C’est une définition parfaite du libéralisme. À ceci près, bien sûr, que
l’auteur prend soin d’appeler « démocratie » ce qui n’est, en réalité, que
le système libéral, afin de se plier aux exigences définies par les « ateliers
sémantiques » modernes (on sait qu’aux États-Unis, on désigne ainsi
les officines chargés d’imposer au grand public, à travers le contrôle des
médias, l’usage des mots le plus conforme aux besoins des classes
dirigeantes). Ce tour de passe-passe, devenu habituel, autorise
naturellement toute une série de décalages très utiles. Si, en effet, le
mot « démocratie » doit être, à présent, affecté à la seule définition du
libéralisme, il faut nécessairement un terme nouveau pour désigner ce
« gouvernement du Peuple, par le Peuple et pour le Peuple » où chacun
voyait encore, il y a peu, l’essence même de la démocratie. Ce nouveau
terme, choisi par les ateliers sémantiques, sera évidemment celui de « populisme ».

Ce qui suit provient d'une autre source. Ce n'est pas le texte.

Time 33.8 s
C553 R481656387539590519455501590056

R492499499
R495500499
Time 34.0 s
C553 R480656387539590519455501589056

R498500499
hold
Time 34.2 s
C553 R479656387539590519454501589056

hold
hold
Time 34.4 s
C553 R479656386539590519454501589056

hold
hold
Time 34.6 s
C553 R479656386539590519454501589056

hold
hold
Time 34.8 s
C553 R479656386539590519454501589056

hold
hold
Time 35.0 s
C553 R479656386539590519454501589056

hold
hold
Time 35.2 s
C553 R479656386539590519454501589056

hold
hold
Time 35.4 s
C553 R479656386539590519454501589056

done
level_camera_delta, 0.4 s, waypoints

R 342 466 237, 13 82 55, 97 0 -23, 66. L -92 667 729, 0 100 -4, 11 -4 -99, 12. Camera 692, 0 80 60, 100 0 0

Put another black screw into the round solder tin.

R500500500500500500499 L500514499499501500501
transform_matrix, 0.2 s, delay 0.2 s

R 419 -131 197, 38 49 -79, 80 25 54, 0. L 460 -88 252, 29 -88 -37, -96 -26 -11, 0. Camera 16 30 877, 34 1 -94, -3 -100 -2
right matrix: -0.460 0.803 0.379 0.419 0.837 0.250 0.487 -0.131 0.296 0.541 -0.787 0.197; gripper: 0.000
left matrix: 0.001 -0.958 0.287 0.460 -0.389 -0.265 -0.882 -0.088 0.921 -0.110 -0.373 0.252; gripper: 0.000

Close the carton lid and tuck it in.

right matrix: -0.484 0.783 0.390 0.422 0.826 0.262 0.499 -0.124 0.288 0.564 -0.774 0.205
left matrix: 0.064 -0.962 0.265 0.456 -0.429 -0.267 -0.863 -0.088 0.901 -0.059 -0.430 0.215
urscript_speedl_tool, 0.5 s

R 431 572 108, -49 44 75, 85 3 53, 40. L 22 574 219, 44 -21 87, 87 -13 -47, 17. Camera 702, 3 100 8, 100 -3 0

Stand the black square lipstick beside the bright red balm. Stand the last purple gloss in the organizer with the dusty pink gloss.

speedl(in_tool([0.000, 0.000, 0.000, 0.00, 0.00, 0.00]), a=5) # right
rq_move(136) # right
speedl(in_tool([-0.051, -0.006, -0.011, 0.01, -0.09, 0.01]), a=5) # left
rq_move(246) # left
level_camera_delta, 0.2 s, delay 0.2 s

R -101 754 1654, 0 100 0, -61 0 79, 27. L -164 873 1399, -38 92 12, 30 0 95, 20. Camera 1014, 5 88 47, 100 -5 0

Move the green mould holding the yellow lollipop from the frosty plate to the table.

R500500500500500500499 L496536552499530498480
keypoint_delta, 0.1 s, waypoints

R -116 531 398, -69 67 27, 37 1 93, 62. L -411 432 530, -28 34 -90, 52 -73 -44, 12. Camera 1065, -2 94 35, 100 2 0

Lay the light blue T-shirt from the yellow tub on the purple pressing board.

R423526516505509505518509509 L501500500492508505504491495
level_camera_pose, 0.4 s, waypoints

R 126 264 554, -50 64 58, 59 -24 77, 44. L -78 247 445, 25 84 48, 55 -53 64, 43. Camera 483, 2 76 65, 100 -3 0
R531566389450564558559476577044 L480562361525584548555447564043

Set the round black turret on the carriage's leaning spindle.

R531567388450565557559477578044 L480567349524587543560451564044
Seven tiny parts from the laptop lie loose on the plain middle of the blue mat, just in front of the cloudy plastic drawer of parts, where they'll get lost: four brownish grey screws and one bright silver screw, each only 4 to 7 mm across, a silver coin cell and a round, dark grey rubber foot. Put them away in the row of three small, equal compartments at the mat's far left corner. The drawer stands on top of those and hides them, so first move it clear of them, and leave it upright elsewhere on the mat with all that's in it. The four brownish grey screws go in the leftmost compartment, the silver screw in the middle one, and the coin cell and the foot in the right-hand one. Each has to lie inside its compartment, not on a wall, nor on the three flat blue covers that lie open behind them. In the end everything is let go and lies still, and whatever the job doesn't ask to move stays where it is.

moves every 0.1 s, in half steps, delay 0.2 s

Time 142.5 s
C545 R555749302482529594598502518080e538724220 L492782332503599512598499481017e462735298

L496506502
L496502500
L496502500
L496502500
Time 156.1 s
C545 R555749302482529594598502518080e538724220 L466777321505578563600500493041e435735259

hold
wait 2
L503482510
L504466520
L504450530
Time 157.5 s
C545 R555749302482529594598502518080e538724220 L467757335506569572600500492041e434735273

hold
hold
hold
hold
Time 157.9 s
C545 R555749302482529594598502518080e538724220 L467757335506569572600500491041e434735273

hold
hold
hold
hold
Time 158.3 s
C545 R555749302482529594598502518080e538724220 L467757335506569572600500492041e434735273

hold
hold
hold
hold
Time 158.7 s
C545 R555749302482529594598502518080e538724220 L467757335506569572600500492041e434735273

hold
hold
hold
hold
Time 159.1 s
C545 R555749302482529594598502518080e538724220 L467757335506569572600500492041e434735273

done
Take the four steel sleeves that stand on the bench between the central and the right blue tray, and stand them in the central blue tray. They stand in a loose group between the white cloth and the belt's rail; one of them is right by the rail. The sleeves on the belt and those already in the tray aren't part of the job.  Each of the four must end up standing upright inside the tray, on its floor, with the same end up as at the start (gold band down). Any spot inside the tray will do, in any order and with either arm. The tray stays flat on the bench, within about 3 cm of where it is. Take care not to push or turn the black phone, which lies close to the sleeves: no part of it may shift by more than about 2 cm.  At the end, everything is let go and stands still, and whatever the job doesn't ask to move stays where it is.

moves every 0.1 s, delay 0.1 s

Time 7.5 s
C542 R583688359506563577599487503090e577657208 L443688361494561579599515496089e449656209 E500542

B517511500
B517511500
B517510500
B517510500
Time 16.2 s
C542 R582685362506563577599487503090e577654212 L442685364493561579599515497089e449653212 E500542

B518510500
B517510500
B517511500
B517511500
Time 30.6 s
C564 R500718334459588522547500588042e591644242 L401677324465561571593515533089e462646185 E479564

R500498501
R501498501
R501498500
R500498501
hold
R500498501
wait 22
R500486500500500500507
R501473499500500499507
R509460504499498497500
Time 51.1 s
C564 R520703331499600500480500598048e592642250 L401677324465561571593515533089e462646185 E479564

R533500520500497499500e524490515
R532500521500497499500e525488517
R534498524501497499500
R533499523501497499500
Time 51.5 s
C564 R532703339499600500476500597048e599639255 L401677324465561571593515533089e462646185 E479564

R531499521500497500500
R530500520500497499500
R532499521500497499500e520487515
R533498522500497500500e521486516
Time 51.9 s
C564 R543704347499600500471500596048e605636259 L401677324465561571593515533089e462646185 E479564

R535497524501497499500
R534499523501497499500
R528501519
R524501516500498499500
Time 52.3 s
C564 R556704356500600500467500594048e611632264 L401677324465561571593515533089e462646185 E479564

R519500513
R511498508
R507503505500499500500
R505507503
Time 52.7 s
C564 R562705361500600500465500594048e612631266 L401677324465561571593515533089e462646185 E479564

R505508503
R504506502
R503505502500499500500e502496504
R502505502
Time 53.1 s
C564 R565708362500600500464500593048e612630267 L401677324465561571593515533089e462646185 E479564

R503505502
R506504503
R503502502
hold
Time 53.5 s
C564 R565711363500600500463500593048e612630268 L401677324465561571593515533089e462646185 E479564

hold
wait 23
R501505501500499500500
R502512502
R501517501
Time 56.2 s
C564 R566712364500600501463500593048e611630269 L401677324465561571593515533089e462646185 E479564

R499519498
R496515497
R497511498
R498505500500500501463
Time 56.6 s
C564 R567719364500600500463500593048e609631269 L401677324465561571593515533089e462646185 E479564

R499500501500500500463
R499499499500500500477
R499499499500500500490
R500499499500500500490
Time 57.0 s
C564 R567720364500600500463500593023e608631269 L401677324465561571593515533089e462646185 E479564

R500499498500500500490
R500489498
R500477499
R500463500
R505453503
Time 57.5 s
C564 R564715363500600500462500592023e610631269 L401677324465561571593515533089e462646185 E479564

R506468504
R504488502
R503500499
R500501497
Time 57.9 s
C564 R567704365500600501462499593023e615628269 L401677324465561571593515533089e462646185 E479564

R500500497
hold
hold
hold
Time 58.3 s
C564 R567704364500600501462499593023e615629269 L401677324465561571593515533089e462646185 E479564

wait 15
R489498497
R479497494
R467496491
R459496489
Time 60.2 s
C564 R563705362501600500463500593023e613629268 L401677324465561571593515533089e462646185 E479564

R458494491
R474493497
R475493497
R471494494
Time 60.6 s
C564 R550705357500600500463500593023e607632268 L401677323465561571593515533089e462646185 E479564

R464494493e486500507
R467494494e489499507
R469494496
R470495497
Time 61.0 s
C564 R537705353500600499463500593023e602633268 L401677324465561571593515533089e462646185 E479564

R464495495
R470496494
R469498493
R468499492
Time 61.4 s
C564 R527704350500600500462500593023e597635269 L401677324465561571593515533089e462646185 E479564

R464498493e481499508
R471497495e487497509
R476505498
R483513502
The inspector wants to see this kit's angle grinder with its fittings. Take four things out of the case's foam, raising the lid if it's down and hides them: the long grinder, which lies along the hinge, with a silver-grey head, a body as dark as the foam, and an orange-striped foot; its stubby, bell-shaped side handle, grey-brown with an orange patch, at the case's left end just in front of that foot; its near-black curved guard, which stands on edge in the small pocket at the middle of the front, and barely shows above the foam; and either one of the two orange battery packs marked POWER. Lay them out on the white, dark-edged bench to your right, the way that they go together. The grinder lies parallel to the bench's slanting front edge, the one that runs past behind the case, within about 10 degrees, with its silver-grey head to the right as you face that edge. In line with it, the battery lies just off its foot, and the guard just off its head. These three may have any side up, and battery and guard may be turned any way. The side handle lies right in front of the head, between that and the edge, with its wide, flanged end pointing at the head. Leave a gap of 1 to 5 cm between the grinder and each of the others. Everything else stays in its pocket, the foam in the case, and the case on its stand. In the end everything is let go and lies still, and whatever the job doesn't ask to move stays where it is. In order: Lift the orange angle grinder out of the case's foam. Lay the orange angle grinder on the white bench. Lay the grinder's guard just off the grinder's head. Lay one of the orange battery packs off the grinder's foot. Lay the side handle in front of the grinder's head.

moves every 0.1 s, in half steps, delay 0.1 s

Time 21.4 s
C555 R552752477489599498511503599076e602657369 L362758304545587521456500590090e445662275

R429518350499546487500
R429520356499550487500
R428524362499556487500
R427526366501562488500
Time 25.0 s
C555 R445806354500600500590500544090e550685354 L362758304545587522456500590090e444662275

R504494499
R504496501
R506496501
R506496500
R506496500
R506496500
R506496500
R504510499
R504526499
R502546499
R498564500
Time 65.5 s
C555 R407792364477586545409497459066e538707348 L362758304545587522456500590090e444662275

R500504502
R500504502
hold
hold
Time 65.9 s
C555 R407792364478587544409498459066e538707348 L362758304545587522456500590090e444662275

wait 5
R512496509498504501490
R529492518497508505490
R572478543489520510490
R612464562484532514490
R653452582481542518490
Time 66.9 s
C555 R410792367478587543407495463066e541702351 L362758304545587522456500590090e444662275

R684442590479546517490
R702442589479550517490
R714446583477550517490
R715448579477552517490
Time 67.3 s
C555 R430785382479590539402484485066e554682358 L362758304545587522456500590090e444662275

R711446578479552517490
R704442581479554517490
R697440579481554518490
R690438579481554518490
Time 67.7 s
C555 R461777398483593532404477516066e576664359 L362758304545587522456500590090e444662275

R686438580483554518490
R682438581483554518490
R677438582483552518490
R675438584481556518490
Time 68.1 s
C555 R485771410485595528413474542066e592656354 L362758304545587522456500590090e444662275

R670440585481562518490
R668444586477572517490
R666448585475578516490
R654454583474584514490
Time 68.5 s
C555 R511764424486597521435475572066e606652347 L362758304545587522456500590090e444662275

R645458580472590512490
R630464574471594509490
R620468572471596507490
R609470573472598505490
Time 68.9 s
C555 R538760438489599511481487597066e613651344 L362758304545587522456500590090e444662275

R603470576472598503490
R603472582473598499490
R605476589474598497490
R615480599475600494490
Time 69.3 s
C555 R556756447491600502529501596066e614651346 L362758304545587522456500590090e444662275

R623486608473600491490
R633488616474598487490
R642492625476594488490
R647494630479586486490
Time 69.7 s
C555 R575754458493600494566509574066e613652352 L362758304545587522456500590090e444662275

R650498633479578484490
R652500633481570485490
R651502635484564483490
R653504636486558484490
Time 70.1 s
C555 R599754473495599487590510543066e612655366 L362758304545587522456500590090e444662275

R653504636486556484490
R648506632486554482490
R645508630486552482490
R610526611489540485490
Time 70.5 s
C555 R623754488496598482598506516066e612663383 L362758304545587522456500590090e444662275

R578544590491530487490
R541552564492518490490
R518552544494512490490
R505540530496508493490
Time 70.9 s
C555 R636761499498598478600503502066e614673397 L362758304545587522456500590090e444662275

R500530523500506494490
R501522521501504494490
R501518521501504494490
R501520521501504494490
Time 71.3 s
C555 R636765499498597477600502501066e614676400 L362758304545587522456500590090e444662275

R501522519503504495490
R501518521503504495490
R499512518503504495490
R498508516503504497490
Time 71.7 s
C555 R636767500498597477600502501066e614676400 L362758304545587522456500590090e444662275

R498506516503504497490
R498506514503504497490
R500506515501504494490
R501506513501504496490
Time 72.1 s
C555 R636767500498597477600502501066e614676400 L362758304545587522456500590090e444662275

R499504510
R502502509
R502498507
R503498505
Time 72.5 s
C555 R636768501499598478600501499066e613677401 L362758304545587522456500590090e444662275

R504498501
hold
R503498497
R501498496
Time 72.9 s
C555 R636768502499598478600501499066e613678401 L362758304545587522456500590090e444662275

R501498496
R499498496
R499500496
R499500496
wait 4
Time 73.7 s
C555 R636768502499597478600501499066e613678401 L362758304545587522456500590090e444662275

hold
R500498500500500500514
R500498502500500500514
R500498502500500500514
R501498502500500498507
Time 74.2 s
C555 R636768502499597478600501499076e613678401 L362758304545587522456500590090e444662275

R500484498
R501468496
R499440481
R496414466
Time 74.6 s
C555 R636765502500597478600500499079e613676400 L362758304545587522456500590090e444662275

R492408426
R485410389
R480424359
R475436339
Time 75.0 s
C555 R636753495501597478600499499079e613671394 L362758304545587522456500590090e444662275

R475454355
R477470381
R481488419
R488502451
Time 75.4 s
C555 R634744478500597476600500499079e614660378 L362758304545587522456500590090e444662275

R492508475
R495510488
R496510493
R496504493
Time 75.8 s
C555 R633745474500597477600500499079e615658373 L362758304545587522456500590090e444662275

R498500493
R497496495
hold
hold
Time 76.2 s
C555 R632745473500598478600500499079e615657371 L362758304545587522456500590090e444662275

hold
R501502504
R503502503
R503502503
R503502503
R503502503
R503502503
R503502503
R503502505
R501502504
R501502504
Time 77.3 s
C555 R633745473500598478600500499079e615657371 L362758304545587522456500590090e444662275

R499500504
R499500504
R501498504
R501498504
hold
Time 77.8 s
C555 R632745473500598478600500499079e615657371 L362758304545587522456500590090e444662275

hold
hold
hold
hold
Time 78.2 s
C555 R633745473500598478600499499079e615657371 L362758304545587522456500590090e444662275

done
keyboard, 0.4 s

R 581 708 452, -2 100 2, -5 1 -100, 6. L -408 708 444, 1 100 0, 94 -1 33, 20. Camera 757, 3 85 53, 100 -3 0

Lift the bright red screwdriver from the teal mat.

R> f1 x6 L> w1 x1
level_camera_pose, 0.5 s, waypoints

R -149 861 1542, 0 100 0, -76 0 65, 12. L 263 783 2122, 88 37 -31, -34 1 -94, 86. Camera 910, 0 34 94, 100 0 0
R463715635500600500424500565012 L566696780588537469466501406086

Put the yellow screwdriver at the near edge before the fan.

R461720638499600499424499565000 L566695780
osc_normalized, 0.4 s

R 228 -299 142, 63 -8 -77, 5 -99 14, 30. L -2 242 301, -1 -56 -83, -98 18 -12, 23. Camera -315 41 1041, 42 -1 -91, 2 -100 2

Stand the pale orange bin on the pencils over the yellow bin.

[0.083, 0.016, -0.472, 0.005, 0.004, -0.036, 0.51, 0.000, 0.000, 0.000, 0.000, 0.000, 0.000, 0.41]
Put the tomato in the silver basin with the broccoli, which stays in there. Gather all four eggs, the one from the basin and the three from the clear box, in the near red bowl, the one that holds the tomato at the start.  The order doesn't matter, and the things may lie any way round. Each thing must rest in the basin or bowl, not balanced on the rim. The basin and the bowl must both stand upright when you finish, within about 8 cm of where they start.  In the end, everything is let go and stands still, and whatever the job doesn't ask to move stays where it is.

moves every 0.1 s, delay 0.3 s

Il suffit, dès lors, d’assimiler le populisme (au mépris de toute
connaissance historique élémentaire) à une variante perverse du
fascisme classique, pour que tous les effets désirables s’enchaînent
avec une facilité déconcertante. Si l’idée vous vient, par exemple, que le
Peuple devrait être consulté sur tel ou tel problème qui engage son
destin, ou bien si vous estimez que les revenus des grands prédateurs du
monde des affaires sont réellement indécents, quelque chose en vous doit
vous avertir immédiatement que vous êtes en train de basculer dans le
« populisme » le plus trouble, et par conséquent, que la « Bête immonde »
approche de vous à grands pas. En « citoyen » bien élevé (par l’industrie
médiatique), vous savez alors aussitôt ce qu’il vous reste à penser et à
faire. De là, évidemment, les Charles Berling et les Philippe
Torreton. » (Climats, 2007, p. 85-86 ; Flammarion, Champs Essais, 2010, p. 84-85).